世界からバナナがなくなるまえに: 食料危機に立ち向かう科学者たち
作者:ロブ・ダン 翻訳:高橋洋
出版社:青土社
発売日:2017-07-25

 バナナがなくなってしまうだって!? 多くの人にとっては寝耳に水であろうが、しかしこの話、けっしてありえないことではないようである。

 現在、人々が口にしているバナナは、その大半が単一の品種、すなわちキャベンディッシュバナナである。そしてそのバナナには、遺伝的な多様性がまったくない。というのも、キャベンディッシュは種子がなく、株分け(新芽を移植すること)をとおして栽培されるからである。それゆえ、「キャベンディッシュバナナはすべて遺伝的に同一であり、スーパーで買うバナナのどれもが、隣に並ぶバナナのクローンなのである」。

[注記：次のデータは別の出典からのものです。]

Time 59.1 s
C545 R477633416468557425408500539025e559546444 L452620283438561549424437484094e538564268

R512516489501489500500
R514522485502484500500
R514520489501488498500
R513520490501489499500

 だがよく知られているように、そうした遺伝的多様性の低い生物は、天敵などの影響をもろに受けやすい。実際、かつて人々が口にしていたバナナ(グロスミッチェル種)は、「パナマ病菌」という病原体によって壊滅的な打撃を受けている(その結果として、キャベンディッシュがグロスミッチェルに全面的に置き換わったというわけだ)。

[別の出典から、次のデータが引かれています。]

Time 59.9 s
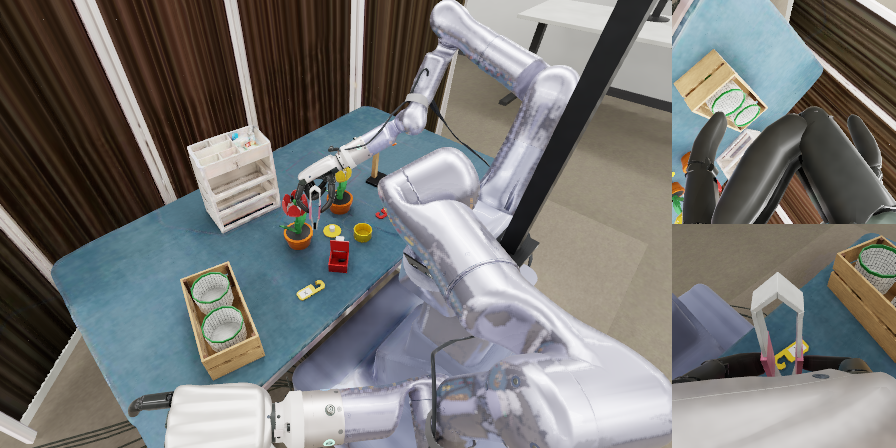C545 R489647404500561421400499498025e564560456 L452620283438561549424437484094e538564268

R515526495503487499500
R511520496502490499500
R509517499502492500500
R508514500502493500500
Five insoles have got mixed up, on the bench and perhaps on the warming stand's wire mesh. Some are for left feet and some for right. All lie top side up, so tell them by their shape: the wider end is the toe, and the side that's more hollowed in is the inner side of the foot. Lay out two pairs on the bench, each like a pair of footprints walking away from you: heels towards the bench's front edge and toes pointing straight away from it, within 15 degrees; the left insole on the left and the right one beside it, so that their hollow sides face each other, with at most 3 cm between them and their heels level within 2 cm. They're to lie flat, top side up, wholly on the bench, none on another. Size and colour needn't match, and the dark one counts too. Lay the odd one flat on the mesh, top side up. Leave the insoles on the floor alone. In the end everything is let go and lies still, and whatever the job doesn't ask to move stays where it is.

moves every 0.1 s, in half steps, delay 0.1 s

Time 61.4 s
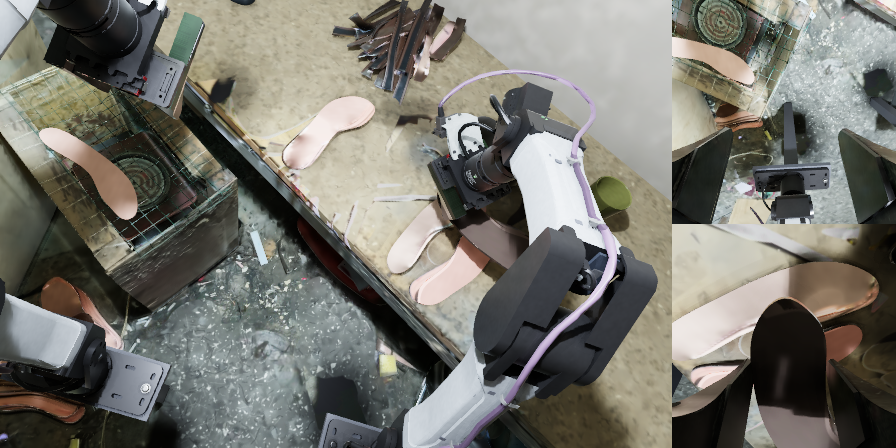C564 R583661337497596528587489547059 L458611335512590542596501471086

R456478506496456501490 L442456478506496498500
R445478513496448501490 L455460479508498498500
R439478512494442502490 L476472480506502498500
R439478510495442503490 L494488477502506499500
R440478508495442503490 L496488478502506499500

 そしていま、かつてグロスミッチェルを襲ったのと同じ脅威が、キャベンディッシュにも忍び寄りつつある。じつは、病原体の変種がキャベンディッシュをも殺すよう進化し、すでに一部の地域で拡大しているというのである。そういうわけで、一部の科学者たちは「食卓に並んでいるバナナがなくなってしまうかもしれない」と警鐘を鳴らしているのである。